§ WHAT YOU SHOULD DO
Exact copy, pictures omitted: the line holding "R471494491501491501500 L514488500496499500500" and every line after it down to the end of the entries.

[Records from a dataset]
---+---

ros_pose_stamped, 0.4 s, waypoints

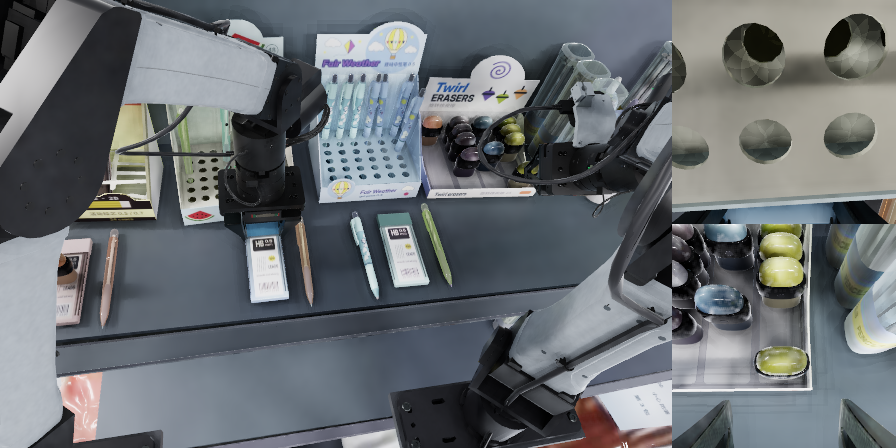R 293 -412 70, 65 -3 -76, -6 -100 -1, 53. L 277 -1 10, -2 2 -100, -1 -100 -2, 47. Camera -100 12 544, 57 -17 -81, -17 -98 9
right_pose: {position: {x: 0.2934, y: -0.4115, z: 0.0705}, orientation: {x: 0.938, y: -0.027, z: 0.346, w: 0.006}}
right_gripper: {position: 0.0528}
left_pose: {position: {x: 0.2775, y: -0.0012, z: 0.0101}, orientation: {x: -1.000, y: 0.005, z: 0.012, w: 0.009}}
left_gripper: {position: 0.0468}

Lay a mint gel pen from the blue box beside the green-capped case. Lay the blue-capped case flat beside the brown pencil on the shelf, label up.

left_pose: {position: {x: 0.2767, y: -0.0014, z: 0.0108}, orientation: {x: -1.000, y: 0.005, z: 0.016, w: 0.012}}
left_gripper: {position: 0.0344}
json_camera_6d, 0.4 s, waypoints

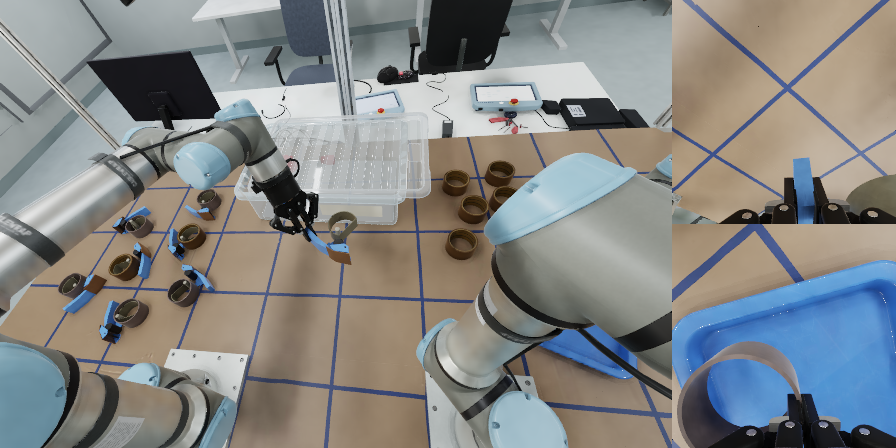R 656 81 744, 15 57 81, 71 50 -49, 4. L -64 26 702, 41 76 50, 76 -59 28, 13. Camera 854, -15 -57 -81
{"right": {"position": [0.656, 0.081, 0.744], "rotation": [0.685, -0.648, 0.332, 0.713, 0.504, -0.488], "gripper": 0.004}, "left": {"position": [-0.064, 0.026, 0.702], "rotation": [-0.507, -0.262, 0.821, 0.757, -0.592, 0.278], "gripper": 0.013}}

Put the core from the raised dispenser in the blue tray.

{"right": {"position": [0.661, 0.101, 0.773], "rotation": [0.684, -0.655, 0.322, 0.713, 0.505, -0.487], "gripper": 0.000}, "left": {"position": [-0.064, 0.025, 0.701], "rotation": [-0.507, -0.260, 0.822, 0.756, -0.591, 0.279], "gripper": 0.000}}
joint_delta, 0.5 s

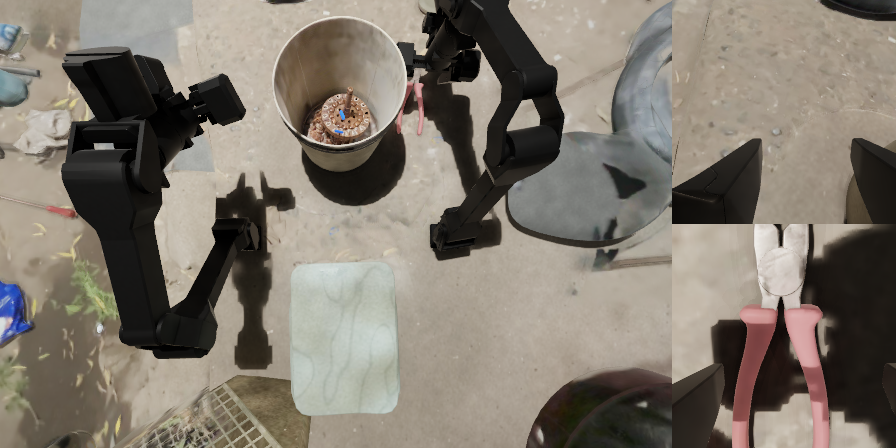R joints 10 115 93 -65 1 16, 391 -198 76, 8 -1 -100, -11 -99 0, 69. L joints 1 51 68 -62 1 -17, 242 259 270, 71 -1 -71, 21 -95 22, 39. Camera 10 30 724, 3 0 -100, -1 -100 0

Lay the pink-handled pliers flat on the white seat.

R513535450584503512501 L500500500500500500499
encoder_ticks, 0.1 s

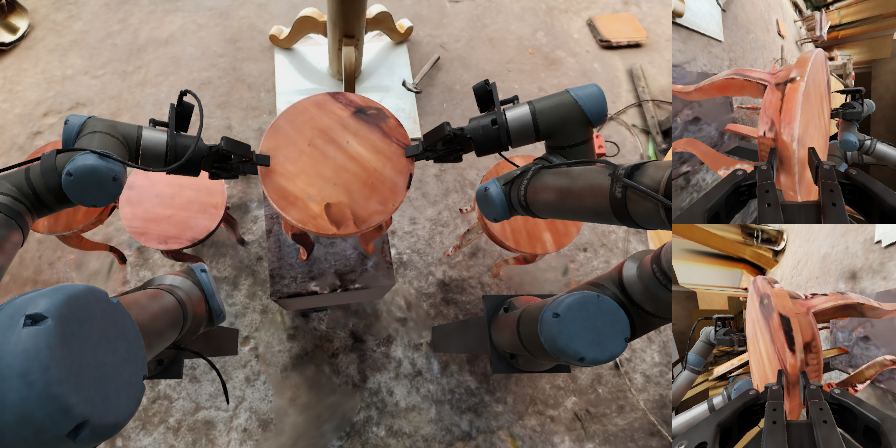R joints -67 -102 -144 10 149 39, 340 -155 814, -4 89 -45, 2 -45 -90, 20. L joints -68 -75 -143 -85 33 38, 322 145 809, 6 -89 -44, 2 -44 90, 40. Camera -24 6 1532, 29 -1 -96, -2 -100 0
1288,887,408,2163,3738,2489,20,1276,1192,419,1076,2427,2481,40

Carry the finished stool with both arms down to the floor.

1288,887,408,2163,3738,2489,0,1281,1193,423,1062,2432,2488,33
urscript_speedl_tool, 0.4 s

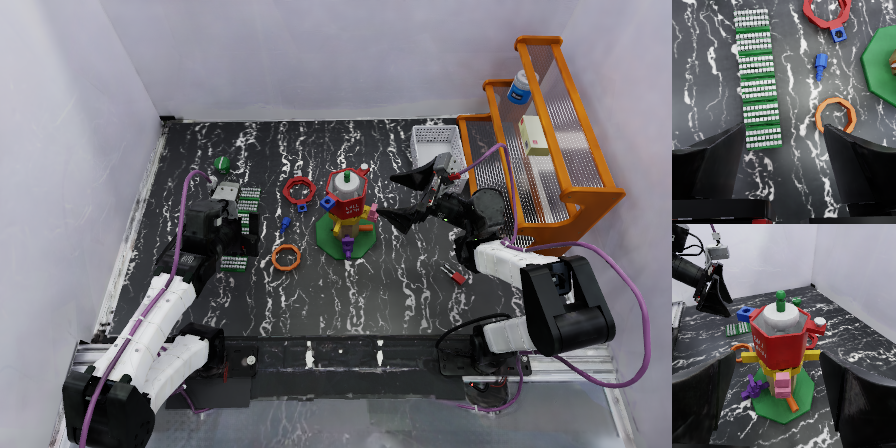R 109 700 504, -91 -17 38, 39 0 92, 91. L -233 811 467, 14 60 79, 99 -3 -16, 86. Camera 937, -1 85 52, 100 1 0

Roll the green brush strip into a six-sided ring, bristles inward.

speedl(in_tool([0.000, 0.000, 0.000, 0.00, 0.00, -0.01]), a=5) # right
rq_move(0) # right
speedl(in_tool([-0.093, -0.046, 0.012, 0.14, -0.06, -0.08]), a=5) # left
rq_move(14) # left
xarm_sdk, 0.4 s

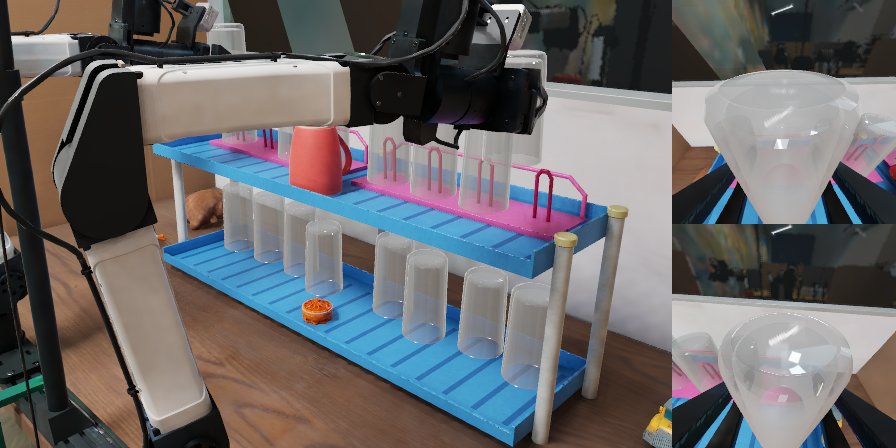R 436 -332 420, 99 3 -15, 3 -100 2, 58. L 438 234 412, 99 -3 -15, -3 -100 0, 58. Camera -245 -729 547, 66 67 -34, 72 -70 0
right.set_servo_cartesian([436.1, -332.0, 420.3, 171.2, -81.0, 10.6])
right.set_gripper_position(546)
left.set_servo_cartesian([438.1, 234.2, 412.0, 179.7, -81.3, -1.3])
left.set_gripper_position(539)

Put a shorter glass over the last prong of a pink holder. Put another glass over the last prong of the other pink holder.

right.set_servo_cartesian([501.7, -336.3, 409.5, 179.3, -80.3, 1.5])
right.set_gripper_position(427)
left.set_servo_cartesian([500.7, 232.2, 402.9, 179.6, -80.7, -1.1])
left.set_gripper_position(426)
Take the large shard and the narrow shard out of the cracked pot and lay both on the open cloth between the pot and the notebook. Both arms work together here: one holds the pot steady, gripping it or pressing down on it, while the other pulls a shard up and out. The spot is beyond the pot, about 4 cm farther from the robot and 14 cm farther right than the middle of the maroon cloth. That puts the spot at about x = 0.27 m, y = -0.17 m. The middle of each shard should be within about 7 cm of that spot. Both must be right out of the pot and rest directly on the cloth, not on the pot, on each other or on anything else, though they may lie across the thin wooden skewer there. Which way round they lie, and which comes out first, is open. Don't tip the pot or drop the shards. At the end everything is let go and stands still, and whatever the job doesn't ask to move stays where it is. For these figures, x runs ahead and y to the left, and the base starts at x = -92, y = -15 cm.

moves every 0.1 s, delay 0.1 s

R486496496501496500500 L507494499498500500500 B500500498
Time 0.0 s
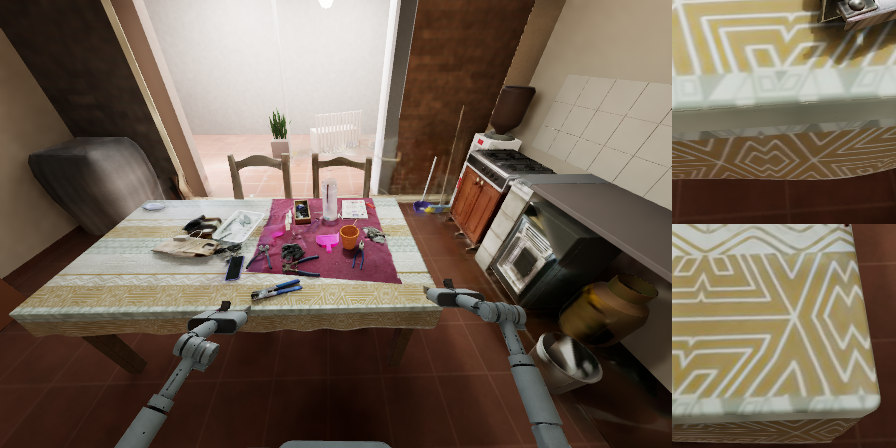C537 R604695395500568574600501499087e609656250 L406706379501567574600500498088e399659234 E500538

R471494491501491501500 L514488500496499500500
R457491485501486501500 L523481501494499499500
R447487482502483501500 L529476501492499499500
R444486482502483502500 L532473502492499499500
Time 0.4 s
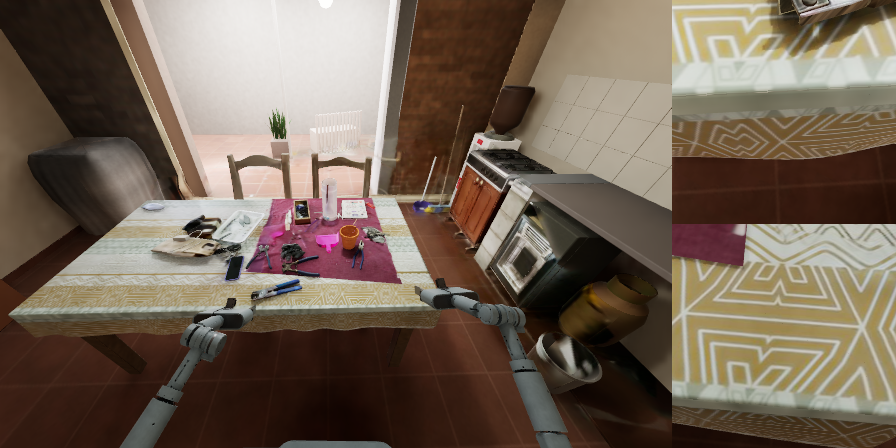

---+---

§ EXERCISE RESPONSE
R471494491501491501500 L514488500496499500500
R457491485501486501500 L523481501494499499500
R447487482502483501500 L529476501492499499500
R444486482502483502500 L532473502492499499500
Time 0.4 s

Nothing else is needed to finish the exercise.